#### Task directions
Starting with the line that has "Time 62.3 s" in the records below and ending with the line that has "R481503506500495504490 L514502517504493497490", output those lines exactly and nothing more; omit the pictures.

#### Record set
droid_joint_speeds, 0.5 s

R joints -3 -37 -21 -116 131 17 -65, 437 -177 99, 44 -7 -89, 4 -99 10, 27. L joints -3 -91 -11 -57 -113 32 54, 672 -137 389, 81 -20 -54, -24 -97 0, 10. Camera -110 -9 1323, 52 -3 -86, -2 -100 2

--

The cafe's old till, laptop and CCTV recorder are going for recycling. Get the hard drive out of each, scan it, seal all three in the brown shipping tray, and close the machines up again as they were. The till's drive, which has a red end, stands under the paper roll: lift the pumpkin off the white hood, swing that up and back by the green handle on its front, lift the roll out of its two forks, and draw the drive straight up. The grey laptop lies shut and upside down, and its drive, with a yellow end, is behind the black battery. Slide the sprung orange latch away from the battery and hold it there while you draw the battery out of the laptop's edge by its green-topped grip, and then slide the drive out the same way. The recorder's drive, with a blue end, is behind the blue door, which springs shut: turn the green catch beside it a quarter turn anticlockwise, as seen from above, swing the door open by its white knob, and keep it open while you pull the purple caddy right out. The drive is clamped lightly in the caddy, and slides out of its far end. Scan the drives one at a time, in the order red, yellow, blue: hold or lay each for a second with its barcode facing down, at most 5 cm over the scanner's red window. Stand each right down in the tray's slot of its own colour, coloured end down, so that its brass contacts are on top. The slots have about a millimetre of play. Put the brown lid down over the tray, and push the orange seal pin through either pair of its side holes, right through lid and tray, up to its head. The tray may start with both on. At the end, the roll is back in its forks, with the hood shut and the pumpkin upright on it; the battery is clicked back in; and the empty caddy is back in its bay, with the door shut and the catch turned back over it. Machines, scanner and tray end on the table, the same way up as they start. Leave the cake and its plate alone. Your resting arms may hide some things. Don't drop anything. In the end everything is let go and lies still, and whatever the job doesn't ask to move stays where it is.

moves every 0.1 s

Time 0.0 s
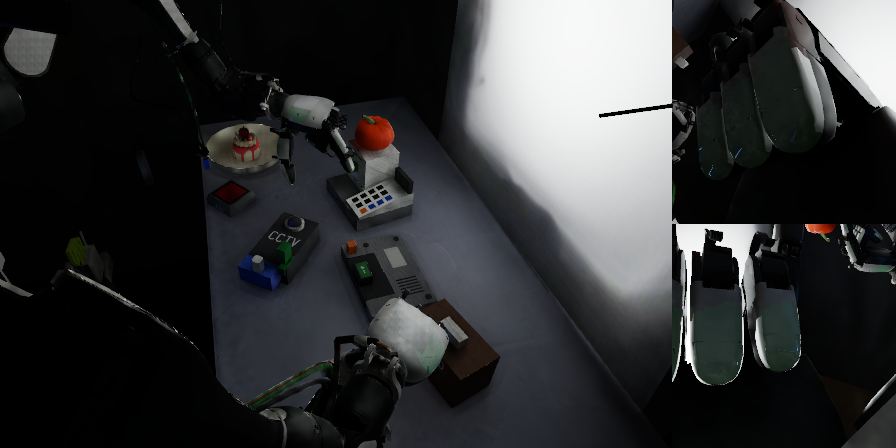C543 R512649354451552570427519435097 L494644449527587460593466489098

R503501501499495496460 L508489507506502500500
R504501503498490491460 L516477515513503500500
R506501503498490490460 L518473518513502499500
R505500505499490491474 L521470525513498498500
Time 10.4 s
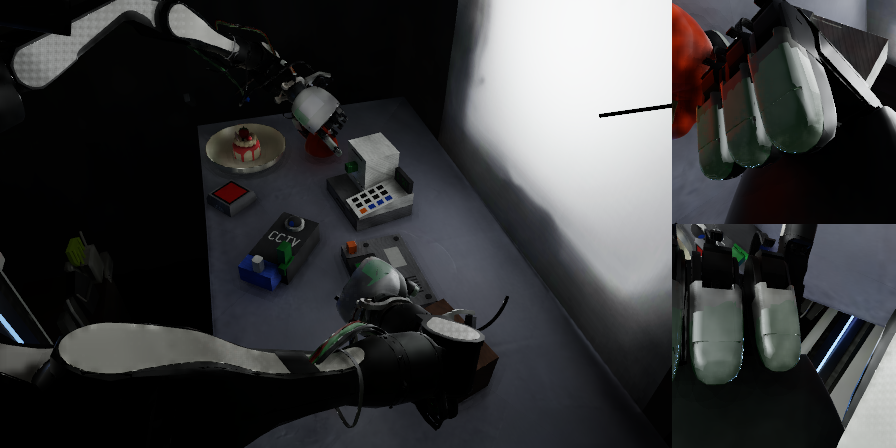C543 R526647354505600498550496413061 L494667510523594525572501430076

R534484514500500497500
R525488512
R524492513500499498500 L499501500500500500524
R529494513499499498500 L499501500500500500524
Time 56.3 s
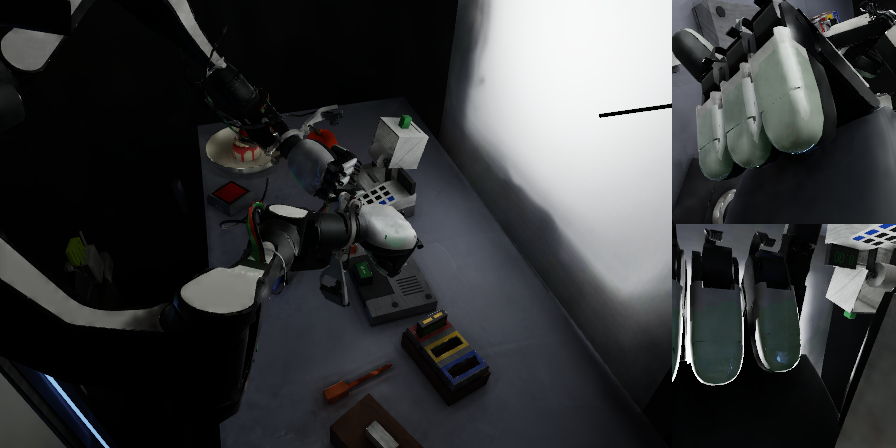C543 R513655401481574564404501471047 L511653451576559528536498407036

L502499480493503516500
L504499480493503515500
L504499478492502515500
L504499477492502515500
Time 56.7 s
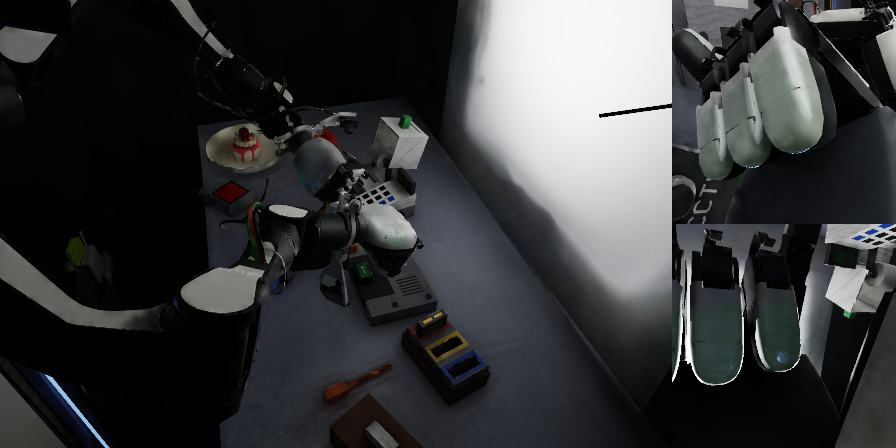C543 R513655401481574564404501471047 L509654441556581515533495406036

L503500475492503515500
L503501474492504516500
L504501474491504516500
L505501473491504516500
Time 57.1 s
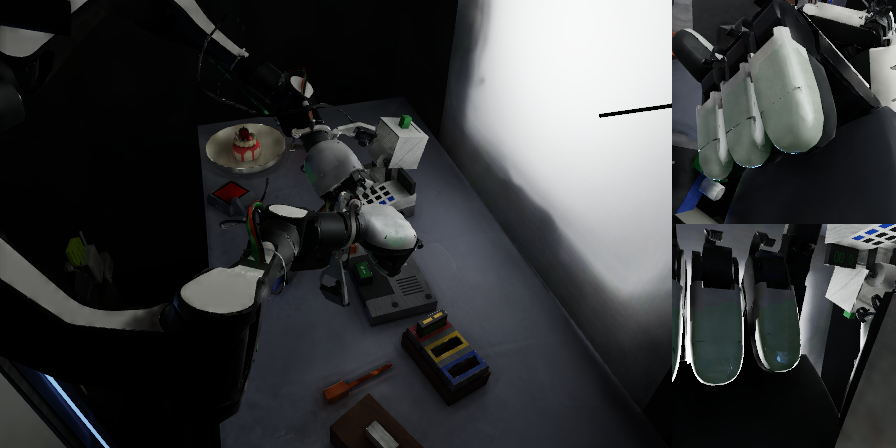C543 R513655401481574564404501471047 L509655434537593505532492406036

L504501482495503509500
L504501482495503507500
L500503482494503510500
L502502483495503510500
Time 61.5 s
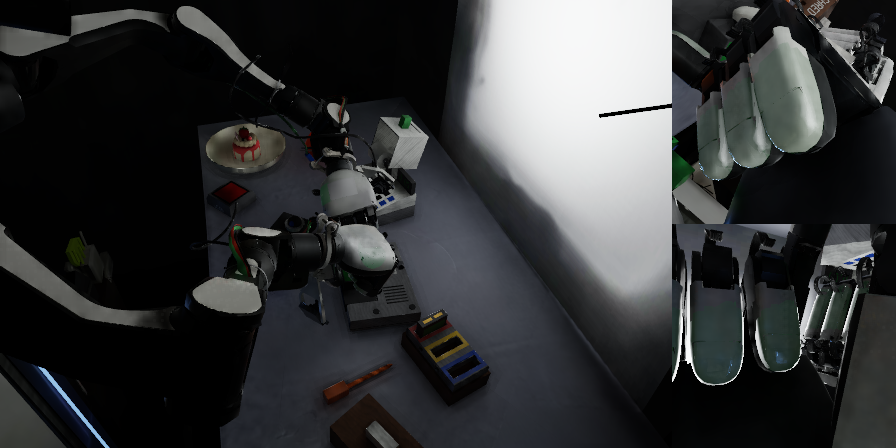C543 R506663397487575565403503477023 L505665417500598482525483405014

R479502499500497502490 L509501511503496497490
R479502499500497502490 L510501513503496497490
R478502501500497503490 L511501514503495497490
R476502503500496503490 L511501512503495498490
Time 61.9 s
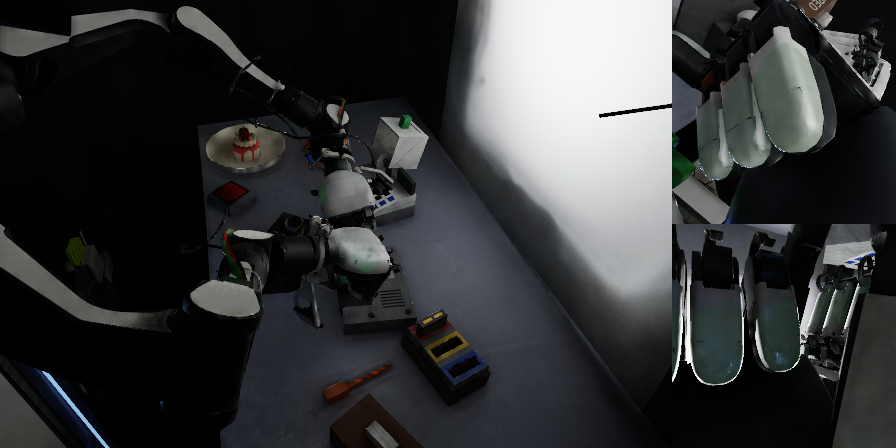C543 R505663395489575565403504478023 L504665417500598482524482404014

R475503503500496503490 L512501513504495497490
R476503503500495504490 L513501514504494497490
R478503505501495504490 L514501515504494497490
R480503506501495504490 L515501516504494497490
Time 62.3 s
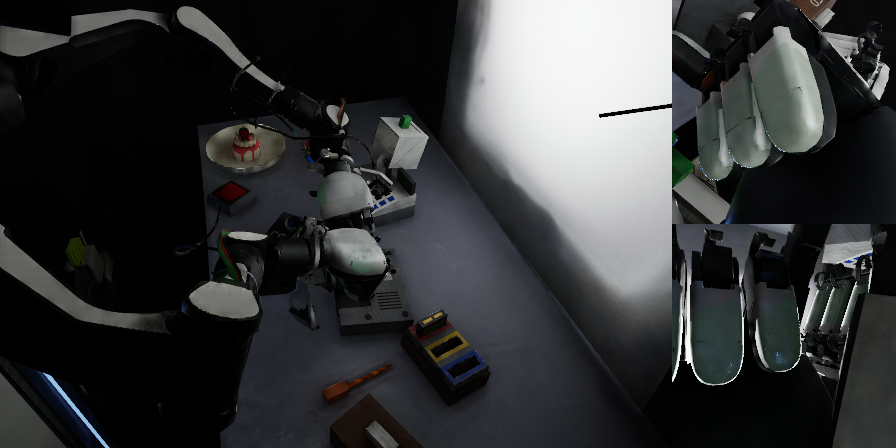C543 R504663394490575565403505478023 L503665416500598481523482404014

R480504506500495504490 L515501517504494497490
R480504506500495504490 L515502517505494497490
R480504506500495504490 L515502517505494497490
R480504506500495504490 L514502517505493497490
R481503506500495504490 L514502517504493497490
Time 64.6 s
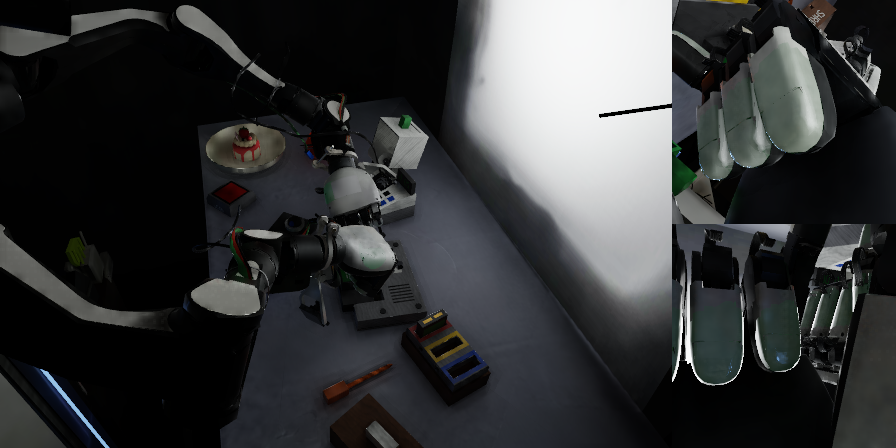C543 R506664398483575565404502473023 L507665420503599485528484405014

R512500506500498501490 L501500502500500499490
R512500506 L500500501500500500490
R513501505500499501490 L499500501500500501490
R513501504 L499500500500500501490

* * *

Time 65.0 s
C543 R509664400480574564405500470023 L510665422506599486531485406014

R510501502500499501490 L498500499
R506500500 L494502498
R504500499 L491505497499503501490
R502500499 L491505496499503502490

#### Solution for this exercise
Time 62.3 s
C543 R504663394490575565403505478023 L503665416500598481523482404014

R480504506500495504490 L515501517504494497490
R480504506500495504490 L515502517505494497490
R480504506500495504490 L515502517505494497490
R480504506500495504490 L514502517505493497490
R481503506500495504490 L514502517504493497490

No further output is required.